The state developed the Coastwide Nutria Control Program in an effort to curb wetland loss caused by the bucktoothed rodents.

Nutria weigh an average of 12 pounds and can eat an estimated 25 percent of their weight in marsh plants each day, chewing away the stems and roots that hold the marsh together.

Registered participants shoot or trap the rodents, sometimes used for food and fur. The program, paid for by the Coastal Wetlands Planning, Protection and Restoration Act, aims to clear the Louisiana coast of 400,000 nutria each year.

During the past four years, the program has removed more than 1.1 million nutria from the coast.
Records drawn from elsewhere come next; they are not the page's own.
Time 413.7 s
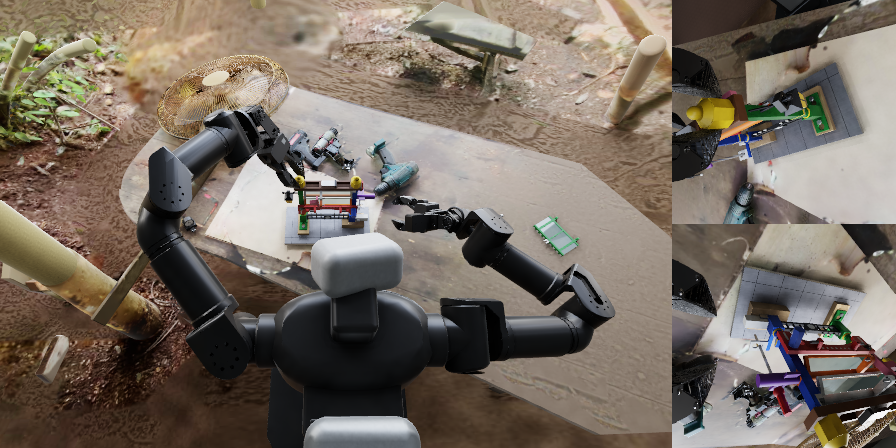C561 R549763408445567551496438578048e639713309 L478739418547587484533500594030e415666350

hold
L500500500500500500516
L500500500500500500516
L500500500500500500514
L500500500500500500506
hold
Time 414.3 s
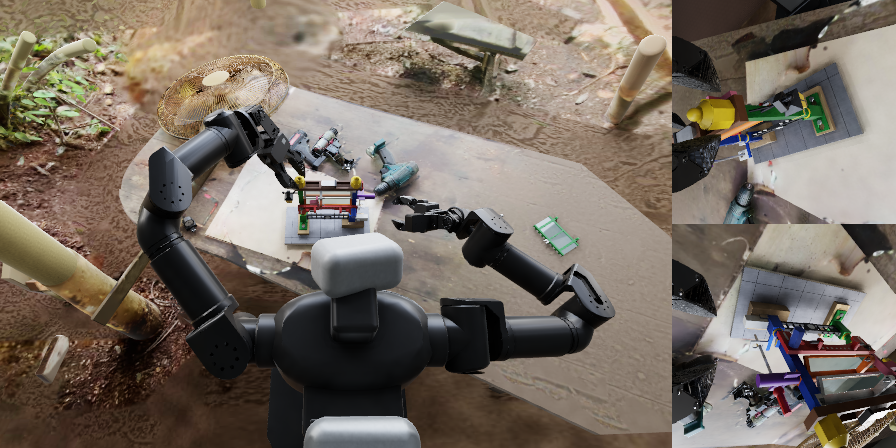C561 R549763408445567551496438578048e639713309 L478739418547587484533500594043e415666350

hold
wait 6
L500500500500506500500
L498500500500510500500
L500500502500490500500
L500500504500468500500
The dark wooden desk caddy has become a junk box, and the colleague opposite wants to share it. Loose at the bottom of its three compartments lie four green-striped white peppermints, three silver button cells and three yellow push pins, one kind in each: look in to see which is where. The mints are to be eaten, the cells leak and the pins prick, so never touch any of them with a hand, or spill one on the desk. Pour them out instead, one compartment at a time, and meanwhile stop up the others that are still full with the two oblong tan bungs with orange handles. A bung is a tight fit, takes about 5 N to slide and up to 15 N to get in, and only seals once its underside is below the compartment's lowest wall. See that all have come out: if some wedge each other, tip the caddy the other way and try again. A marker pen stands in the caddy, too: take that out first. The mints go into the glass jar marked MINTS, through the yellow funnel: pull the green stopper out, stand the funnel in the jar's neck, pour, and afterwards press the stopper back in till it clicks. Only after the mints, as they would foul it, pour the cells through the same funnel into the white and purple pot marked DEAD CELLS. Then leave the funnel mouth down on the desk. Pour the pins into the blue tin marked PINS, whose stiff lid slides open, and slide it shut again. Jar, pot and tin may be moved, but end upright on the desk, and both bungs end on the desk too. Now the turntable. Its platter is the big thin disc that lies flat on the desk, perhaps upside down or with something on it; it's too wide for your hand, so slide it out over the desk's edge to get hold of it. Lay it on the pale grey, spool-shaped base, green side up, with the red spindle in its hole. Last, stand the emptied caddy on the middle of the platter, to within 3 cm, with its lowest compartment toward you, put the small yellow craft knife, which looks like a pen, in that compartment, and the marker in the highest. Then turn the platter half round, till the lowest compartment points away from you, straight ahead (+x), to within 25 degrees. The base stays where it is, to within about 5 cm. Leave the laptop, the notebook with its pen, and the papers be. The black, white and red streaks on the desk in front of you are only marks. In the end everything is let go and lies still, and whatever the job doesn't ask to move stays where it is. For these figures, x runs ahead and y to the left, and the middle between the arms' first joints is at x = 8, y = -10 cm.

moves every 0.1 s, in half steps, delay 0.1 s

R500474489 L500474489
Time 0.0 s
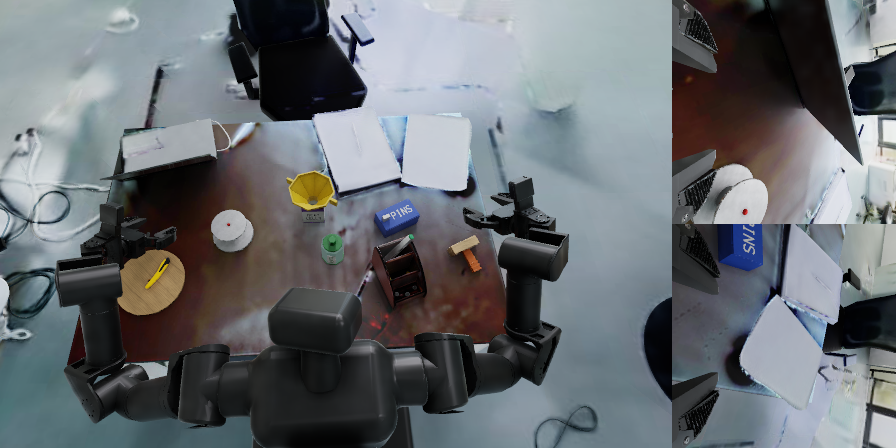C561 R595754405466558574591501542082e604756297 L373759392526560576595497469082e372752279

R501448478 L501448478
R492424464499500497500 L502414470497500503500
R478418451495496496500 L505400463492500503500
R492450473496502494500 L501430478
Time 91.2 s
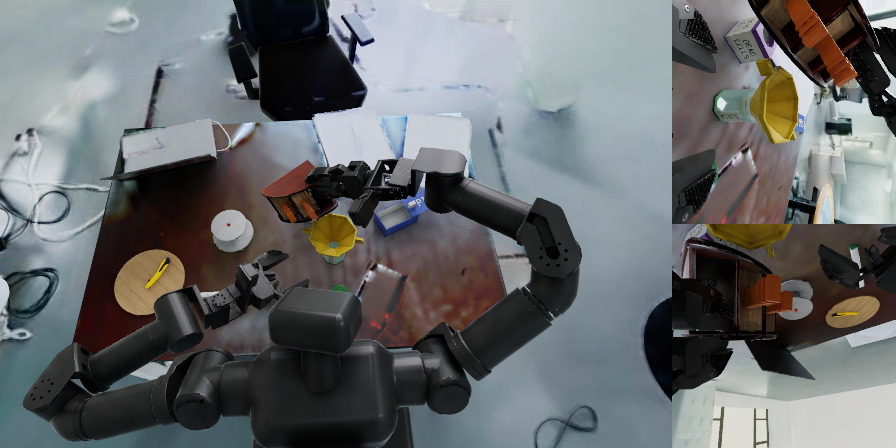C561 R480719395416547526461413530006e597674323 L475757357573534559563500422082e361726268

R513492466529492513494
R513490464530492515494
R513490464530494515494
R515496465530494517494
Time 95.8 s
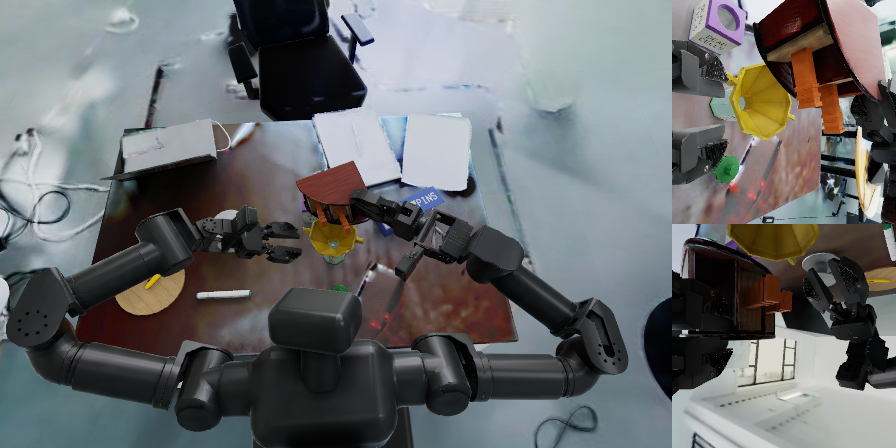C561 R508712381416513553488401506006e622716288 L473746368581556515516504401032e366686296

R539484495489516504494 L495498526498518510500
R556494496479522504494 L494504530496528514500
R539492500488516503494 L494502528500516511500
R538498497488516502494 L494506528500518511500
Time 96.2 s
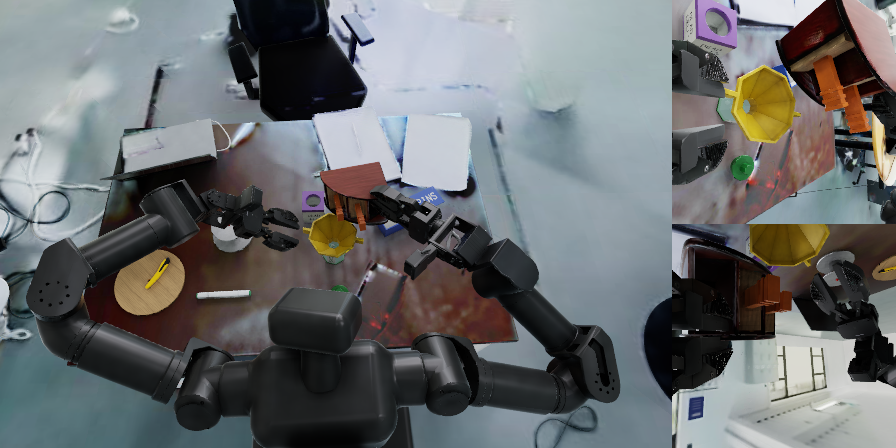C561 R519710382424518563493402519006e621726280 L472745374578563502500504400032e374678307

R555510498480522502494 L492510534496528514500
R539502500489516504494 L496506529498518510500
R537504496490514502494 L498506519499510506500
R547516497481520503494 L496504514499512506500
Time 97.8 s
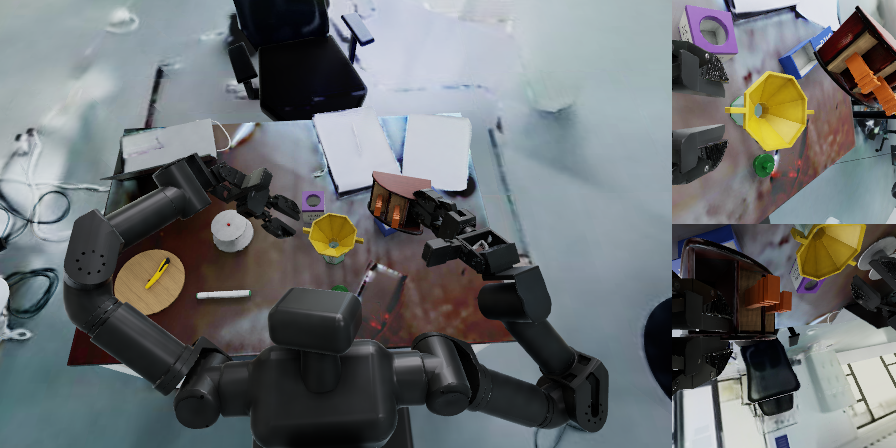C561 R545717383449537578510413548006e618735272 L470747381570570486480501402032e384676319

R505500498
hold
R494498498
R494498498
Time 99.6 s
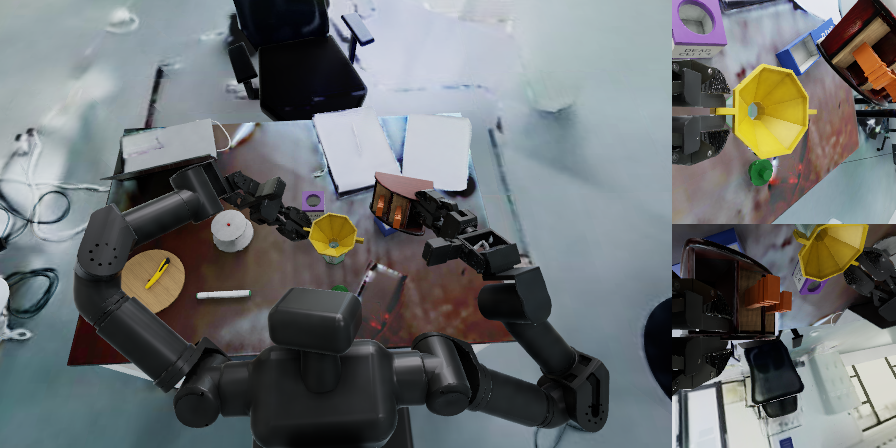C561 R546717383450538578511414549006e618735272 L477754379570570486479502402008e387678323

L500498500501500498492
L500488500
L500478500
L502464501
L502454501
Nutria have damaged an estimated 100,000 acres to varying degrees since their arrival in the state in the 1930s, according to biologists. The program has gradually reduced that impact to about 50,000 acres, and those haven’t been damaged as severely as in the past, said Mouton in an earlier interview.

The extra dollar per tail should help offset rising harvest costs, especially soaring fuel prices, he said.

The nutria population has lessened as a result of the nutria-control program and last year’s hurricanes, Mouton said.

“They’ll be harder to catch and trap,” he said.